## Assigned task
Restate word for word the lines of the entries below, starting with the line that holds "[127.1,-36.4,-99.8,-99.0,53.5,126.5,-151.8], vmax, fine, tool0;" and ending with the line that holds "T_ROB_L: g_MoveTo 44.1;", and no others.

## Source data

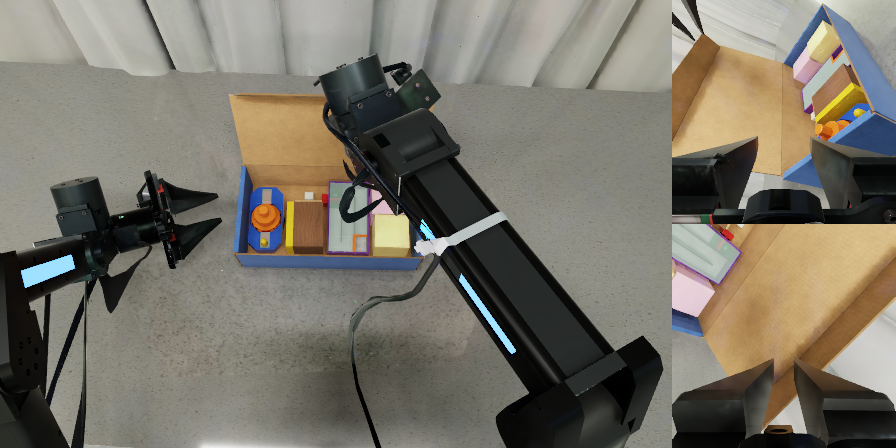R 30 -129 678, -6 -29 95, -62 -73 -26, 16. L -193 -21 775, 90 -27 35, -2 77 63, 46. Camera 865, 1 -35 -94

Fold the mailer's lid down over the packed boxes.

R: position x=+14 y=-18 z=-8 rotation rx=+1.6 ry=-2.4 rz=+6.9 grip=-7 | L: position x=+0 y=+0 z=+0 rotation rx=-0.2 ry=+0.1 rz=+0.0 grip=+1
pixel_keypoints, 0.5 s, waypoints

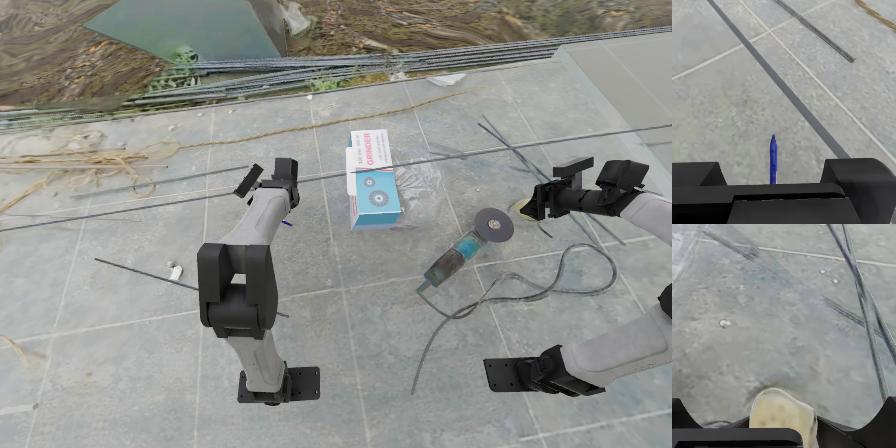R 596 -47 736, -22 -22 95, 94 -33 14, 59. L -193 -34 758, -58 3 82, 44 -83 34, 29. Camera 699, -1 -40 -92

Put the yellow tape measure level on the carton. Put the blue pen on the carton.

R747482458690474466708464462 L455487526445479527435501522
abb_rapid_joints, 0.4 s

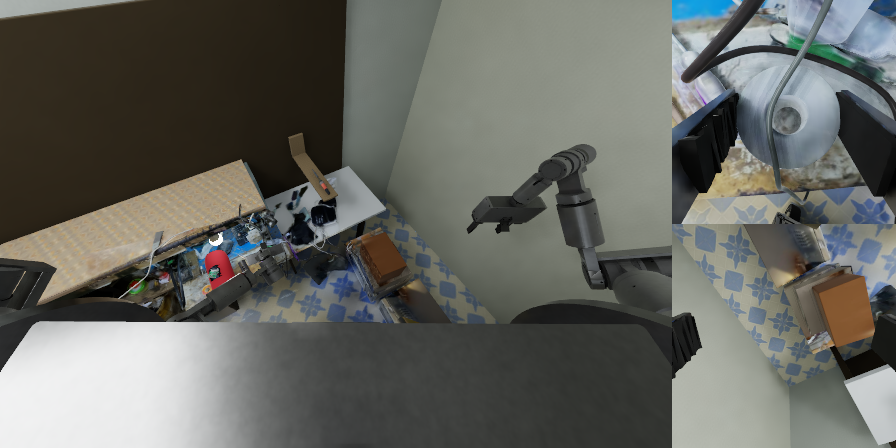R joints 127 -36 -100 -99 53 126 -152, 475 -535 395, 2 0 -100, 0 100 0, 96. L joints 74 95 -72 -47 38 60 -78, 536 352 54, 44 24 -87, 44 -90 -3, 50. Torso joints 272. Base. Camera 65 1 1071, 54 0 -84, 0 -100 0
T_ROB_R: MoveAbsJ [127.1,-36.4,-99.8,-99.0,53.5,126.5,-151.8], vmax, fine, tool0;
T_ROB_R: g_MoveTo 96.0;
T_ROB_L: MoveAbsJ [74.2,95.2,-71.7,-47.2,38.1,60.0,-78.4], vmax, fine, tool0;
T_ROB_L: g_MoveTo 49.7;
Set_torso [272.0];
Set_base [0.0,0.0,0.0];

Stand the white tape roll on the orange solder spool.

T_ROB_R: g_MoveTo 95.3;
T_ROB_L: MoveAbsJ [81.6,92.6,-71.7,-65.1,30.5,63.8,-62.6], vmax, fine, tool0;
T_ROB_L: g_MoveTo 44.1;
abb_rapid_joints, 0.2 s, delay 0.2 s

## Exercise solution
T_ROB_R: MoveAbsJ [127.1,-36.4,-99.8,-99.0,53.5,126.5,-151.8], vmax, fine, tool0;
T_ROB_R: g_MoveTo 96.0;
T_ROB_L: MoveAbsJ [74.2,95.2,-71.7,-47.2,38.1,60.0,-78.4], vmax, fine, tool0;
T_ROB_L: g_MoveTo 49.7;
Set_torso [272.0];
Set_base [0.0,0.0,0.0];

Stand the white tape roll on the orange solder spool.

T_ROB_R: g_MoveTo 95.3;
T_ROB_L: MoveAbsJ [81.6,92.6,-71.7,-65.1,30.5,63.8,-62.6], vmax, fine, tool0;
T_ROB_L: g_MoveTo 44.1;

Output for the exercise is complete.